- Born: Pune, India
- Occupations: Academic, Biomedical Scientist
- Known for: Traditional Medicine Research

= Bhushan Patwardhan =

Academic, Biomedical Scientist (born 1959)

Bhushan Patwardhan is an Indian researcher of traditional Indian medical systems, such as Ayurveda. He currently serves as a National Research Professor at the Ministry of Ayush, Government of India, Distinguished Professor at the Interdisciplinary School of Health Sciences, Savitribai Phule Pune University and adjunct professor at National Institute of Complementary Medicine, Western Sydney University, Australia.

== Education and career ==

Patwardhan attended Nutan Marathi Vidyalaya High School, Pune. He obtained a bachelor's degree in science from Fergusson College and a master's degree in biochemistry from the Postgraduate School for Biological Studies, University of Pune. He then obtained his doctoral degree (PhD) from Haffkine Institute and the Department of Botany, Savitribai Phule Pune University, previously known as the University of Pune.

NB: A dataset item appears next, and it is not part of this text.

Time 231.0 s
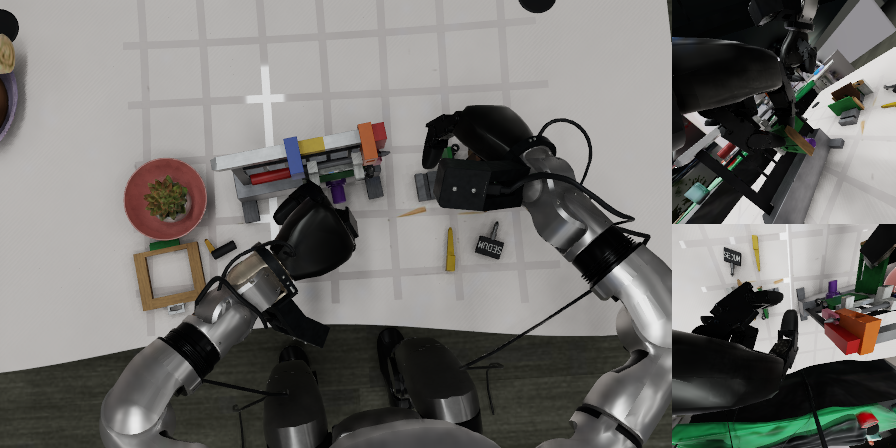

He is known to play an important role in India's push to globalize its traditional medicine. As an Indian scientist, he was featured on the Stanford University's global list of 2% scientists curated by the Stanford University experts on the basis of standardized citation indicators like information on citations, h-index, co-authorship, and a composite indicator.

He previously served as the chairman of the executive committee, National Assessment and Accreditation Council (NAAC), Bengaluru, Chairman Additional Charge, Indian Council of Social Science Research, ICSSR New Delhi, and Vice Chairman, University Grants Commission UGC, New Delhi,. He served as the Director of Interdisciplinary School of Health Science and Center for Complementary & Integrative Health, Savitribai Phule Pune University. He was also the Vice Chancellor at Symbiosis International University, and Director at Institute of Ayurveda and Integrative Medicine and Foundation for Revitalisation of Local Health Traditions, Bangalore. He Co-chaired the WHO Expert Group for the Global Center for Traditional Medicine and the First Global Summit on Traditional Medicine. He is part of the task forces and policy-making committees for various organizations like the National Knowledge Commission, Planning Commission, NITI Aayog, and the World Health Organization Geneva.

He is a fellow of the National Academy of Science, India, and the National Academy of Medical Sciences (India).

He is the founder and editor-in-chief of the Journal of Ayurveda and Integrative Medicine, published by Elsevier. He is also on Editorial Boards of Journal of Integrative and Complementary Medicine, Evidence-Based Complementary and Alternative Medicine and various other reputed journals.
.

Patwardhan was presented with the SASTRA-Mahamana Award in recognition of his contribution to the field of Ayurveda.

One of his books, "Genome to Om" explores the desired transitions from modern science to metascience. Dr. Vidya Yeravdekar, Principal Director of Symbiosis Society and Pro Chancellor of Symbiosis International University, describes as a profound and enlightening work that redefines the trajectory of human evolution and explores the intersection of science, spirituality, and liberal arts.